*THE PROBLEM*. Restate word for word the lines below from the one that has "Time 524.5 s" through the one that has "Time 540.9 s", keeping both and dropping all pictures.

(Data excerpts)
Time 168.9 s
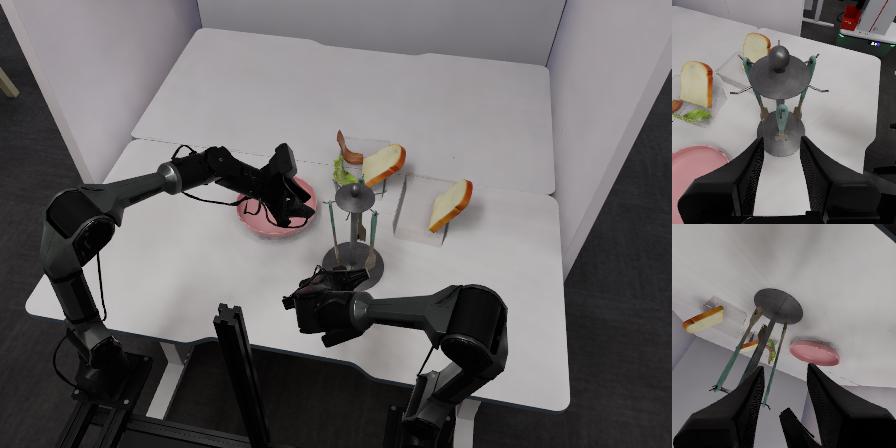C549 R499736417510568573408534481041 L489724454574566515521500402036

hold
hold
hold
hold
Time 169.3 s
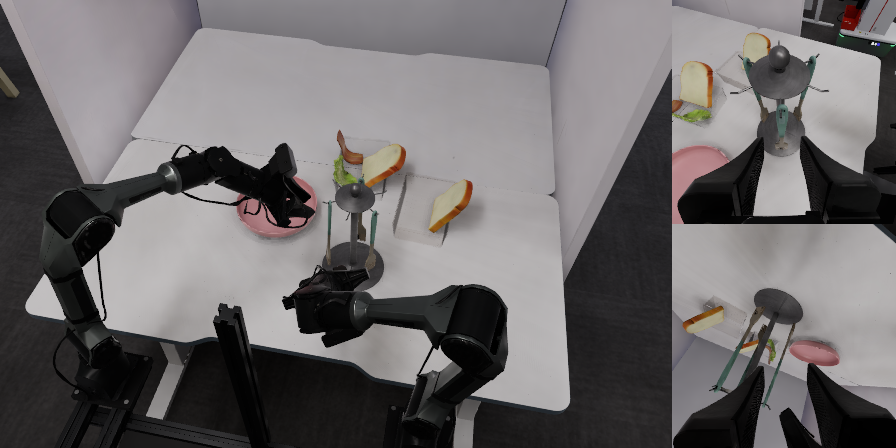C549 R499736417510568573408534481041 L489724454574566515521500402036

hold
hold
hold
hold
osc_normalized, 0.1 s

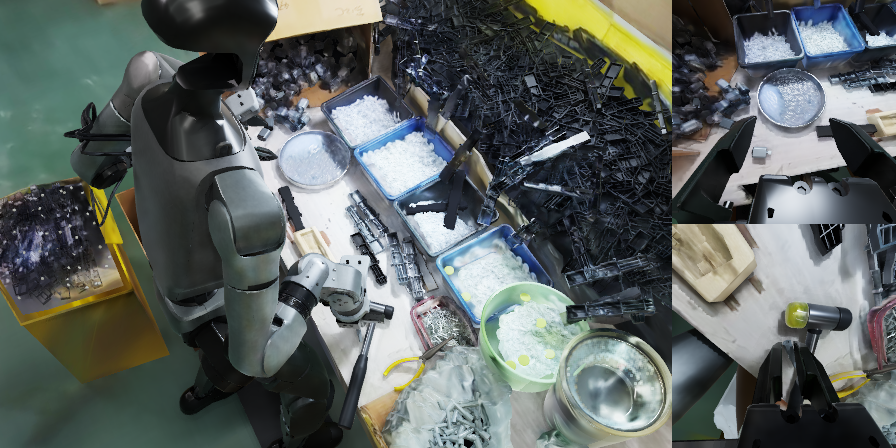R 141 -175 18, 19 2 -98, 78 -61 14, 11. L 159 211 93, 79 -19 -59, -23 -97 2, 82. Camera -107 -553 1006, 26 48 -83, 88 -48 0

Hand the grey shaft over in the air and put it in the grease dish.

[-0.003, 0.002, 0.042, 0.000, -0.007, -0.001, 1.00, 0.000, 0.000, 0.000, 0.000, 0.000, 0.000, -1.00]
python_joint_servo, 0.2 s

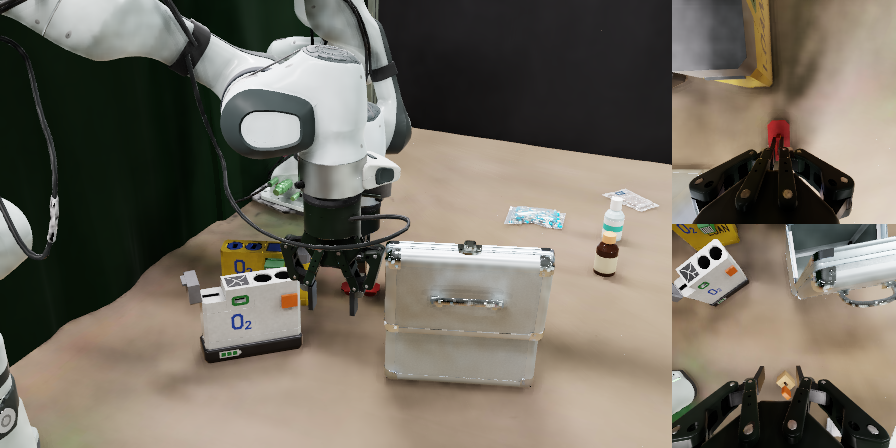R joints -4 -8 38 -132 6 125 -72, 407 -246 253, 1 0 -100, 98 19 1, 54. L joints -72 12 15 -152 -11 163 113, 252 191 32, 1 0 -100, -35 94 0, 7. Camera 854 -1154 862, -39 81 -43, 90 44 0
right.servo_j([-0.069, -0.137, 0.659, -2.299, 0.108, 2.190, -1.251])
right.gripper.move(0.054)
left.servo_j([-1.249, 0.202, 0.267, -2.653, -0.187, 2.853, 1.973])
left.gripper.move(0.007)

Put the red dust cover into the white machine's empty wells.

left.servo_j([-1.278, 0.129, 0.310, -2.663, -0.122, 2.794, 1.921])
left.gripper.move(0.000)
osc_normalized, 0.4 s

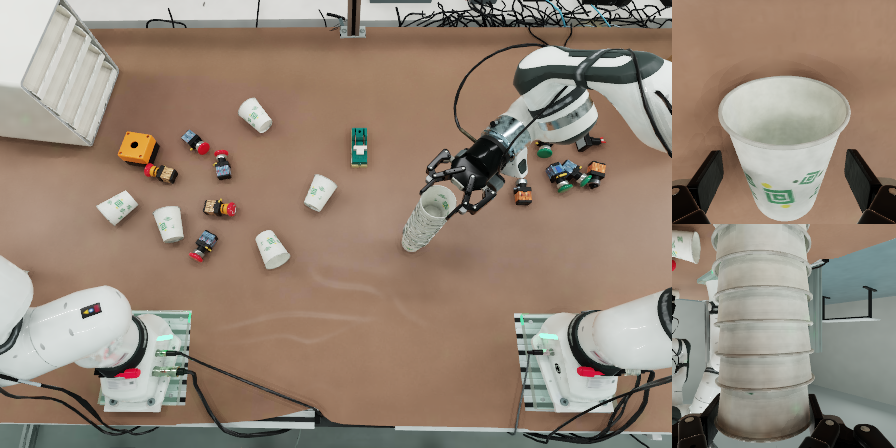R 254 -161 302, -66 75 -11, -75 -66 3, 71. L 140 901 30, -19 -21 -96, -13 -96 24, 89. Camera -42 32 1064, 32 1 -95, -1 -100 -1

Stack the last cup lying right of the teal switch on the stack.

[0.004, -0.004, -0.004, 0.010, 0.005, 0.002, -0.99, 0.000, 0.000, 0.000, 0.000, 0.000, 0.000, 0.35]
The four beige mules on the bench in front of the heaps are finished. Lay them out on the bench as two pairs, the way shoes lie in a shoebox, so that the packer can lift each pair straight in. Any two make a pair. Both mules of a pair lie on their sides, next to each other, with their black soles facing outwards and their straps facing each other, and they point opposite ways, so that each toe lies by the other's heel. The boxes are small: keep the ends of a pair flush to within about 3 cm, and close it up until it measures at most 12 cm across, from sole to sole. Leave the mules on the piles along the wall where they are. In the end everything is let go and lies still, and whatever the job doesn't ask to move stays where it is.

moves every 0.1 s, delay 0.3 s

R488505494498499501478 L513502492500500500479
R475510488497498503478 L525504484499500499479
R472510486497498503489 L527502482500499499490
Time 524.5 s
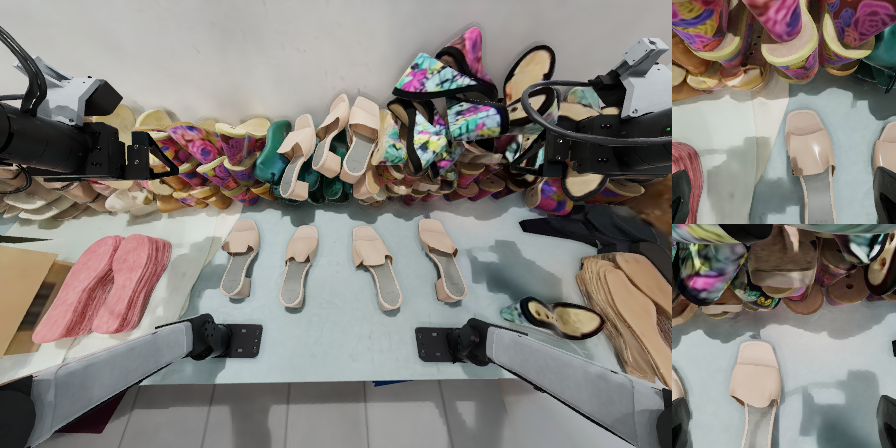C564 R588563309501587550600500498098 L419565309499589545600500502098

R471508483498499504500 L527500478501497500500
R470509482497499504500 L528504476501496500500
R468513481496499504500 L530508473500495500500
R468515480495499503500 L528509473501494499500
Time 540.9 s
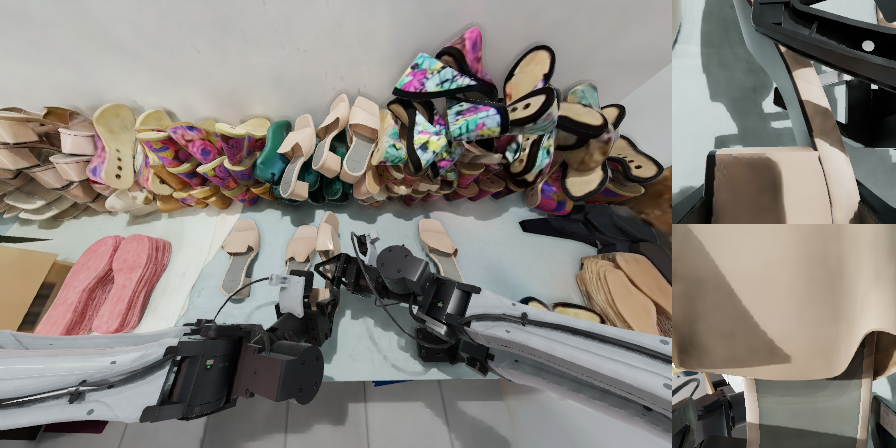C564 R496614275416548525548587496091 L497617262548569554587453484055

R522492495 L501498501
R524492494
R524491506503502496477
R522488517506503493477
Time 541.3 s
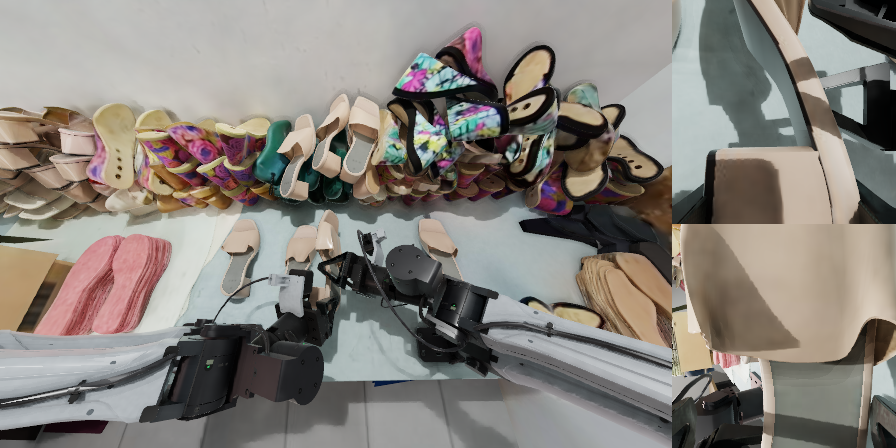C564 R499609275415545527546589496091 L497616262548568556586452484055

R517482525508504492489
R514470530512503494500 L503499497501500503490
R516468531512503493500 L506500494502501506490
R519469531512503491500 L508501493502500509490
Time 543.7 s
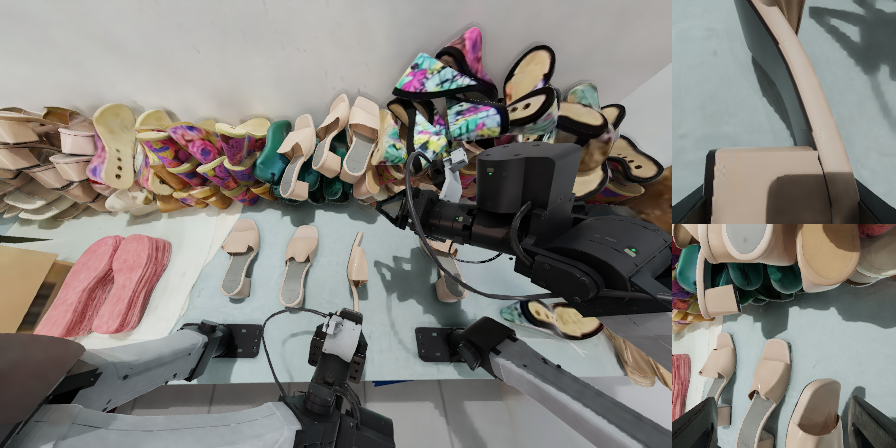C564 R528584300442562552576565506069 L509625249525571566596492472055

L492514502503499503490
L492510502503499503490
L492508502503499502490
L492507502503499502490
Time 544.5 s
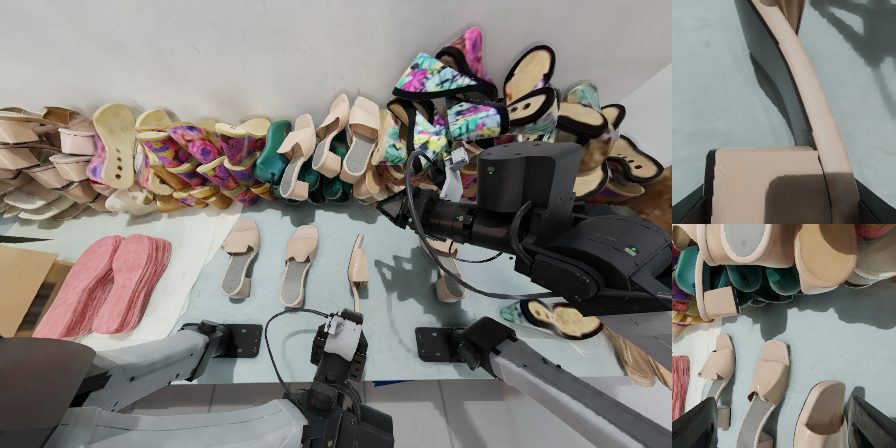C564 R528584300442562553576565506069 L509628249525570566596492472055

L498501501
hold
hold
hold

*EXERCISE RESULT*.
Time 524.5 s
C564 R588563309501587550600500498098 L419565309499589545600500502098

R471508483498499504500 L527500478501497500500
R470509482497499504500 L528504476501496500500
R468513481496499504500 L530508473500495500500
R468515480495499503500 L528509473501494499500
Time 540.9 s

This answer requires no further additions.